Vibrant summer salad
Recipe serves two

  • 80g (approx) salad leaves. I use a salad mix from Sainsbury’s called Sweet Crimson Basil, which includes, yes, basil, but also edible flowers and looks and tastes sprightly and pretty. If you can’t get hold of this, I suggest a mix which is slightly peppery and has some bite, maybe with watercress or rocket.
  • 150g sweet baby peppers
  • 100g fine asparagus
  • 1/2 tsp olive oil
  • 2 TBS lemon juice
  • 60g low fat cheese, crumbled, torn, or finely chopped (optional) – I’ve used both lighter mozzarella and salad cheese
  1. Preheat oven to 200C. Place the whole baby peppers on a baking tray (you dpon’t need oil). Bake for 20 minutes or so, until they are softening and their skins just starting to blacken.
  2. Trim the ends of the baby asparagus and rub with the half teaspoon of olive oil. Add to the tray of peppers and roast for an additional ten minutes.
  3. Let cool slightly until you can handle the roast peppers. Remove the stems and cut the peppers into strips – I cut them into about six ribbons per pepper but this may depend on their size.
  4. Combine the salad leaves, pepper strips and asparagus. Toss the lemon juice through the salad.
  5. Add the cheese and toss to combine.
  6. Divide the salad over two plates. It is undeniably a light meal and, if unaccompanied by anything else, I would suggest it for lunch rather than dinner. But I have eaten it for dinner, as noted above, and it has filled me up.

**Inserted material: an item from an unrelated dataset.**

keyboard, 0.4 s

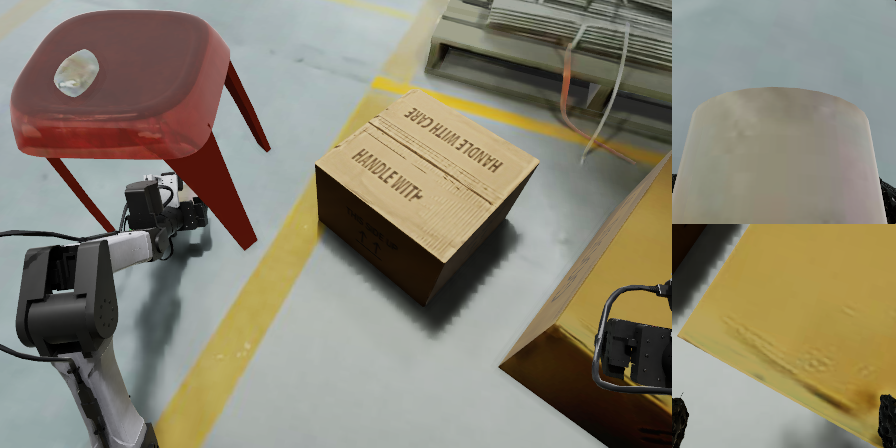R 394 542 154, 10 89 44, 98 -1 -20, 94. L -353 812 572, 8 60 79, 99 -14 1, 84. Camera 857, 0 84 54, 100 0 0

Calories: about 110 per serving, without cheese. 30g of low fat cheese might add around 50 calories extra. The first time I made this I used only 15g.

For sharing with your non-dieting partner or friend: I split the salad leaves, asparagus and pepper strips over two plates or bowls. I add 1 TBS of lemon juice to my plate. For my boyfriend, I then make a traditional olive oil and lemon juice dressing (usually 3-4 parts oil to 1 of acid – lemon in this case) and pour it over his plate. I portion out 30g of the low fat cheese onto my plate and add as much as looks generous and delicious onto his. You could always throw in some chicken and/or pitta bread for them, too (my boyfriend is quite a light eater and he was happy with the salad on its own the first time I made it).